Литмир - Электронная Библиотека
A
A

И видимо, злодейство есть тоже величина пороговая. Да, колеблется, мечется человек всю жизнь между злом и добром, оскользается, срывается, карабкается, раскаивается, снова затемняется, но пока не переступлен порог злодейства – в его возможностях возврат, и сам он – ещё в объёме нашей надежды. Когда же густотою злых поступков или какой-то степенью их или абсолютностью власти он вдруг переходит через порог – он ушёл из человечества. И может быть – без возврата.

* * *

Представление о справедливости в глазах людей исстари складывается из двух половин: добродетель торжествует, а порок наказан.

Посчастливилось нам дожить до такого времени, когда добродетель хоть и не торжествует, но и не всегда травится псами. Добродетель, битая, хилая, теперь допущена войти в своём рубище, сидеть в уголке, только не пикать.

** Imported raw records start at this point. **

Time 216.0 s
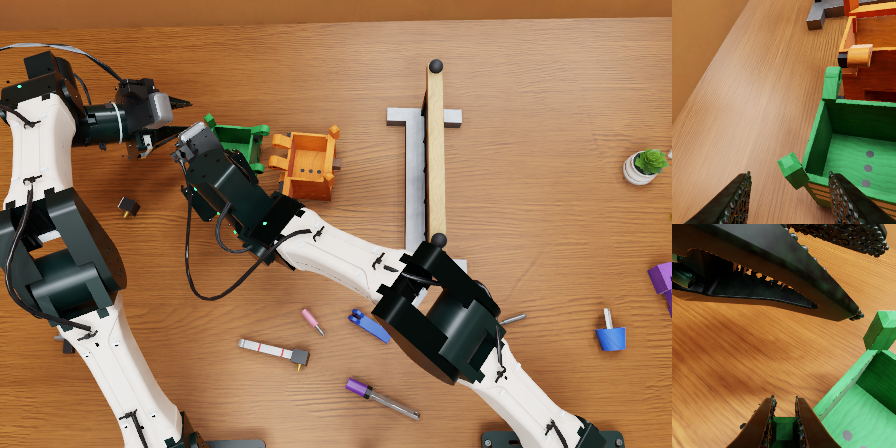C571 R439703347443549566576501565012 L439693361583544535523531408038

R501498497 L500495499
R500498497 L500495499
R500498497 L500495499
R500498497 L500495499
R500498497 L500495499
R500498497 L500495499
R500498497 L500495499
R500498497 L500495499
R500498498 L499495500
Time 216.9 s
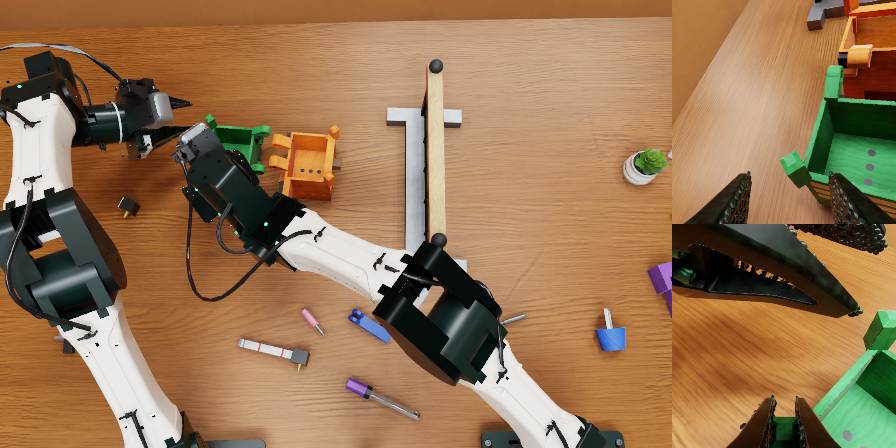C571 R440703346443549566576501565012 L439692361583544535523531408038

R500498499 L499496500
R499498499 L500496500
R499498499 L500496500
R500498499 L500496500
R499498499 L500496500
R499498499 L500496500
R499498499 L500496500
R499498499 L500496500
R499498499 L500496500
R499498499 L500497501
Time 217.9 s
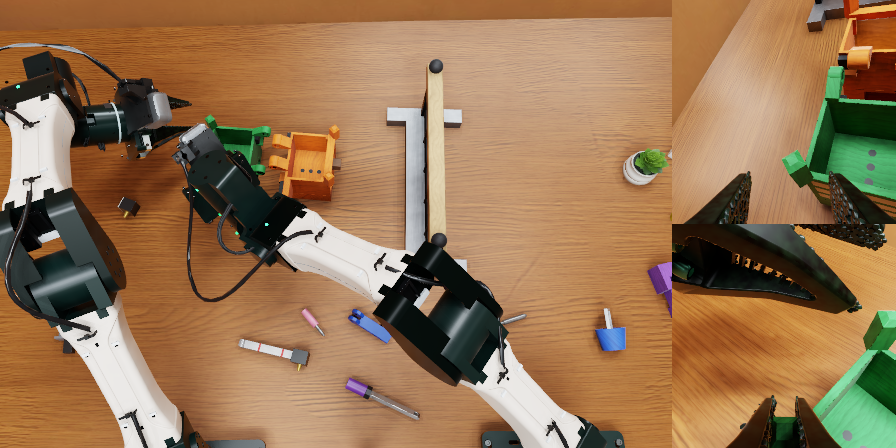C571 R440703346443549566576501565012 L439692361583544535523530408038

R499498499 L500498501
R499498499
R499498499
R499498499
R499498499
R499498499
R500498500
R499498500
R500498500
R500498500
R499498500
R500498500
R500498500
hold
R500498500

Однако никто не смеет обмолвиться о пороке. Да, над добродетелью измывались, но порока при этом – не было. Да, сколько-то миллионов спущено под откос – а виновных в этом не было. И если кто только икнёт: «а как же те, кто…», – ему со всех сторон укоризненно, на первых порах дружелюбиво: «ну что-о вы, товарищи! ну зачем же старые раны тревожить?!» (Даже по «Ивану Денисовичу» голубые пенсионеры именно в том и возражали: зачем же раны бередить у тех, кто в лагере сидел? Мол, их надо поберечь!) А потом и дубинкой: «Цыц, недобитые! Нареабилитировали вас!»

И вот в Западной Германии к 1966 году осуждено восемьдесят шесть тысяч преступных нацистов – и мы захлёбываемся[54], мы страниц газетных и радиочасов на это не жалеем, мы и после работы останемся на митинг и проголосуем: мало! И 86 тысяч – мало! и 20 лет судов – мало! продолжить!

А у нас осудили (по опубликованным данным) – около тридцати человек.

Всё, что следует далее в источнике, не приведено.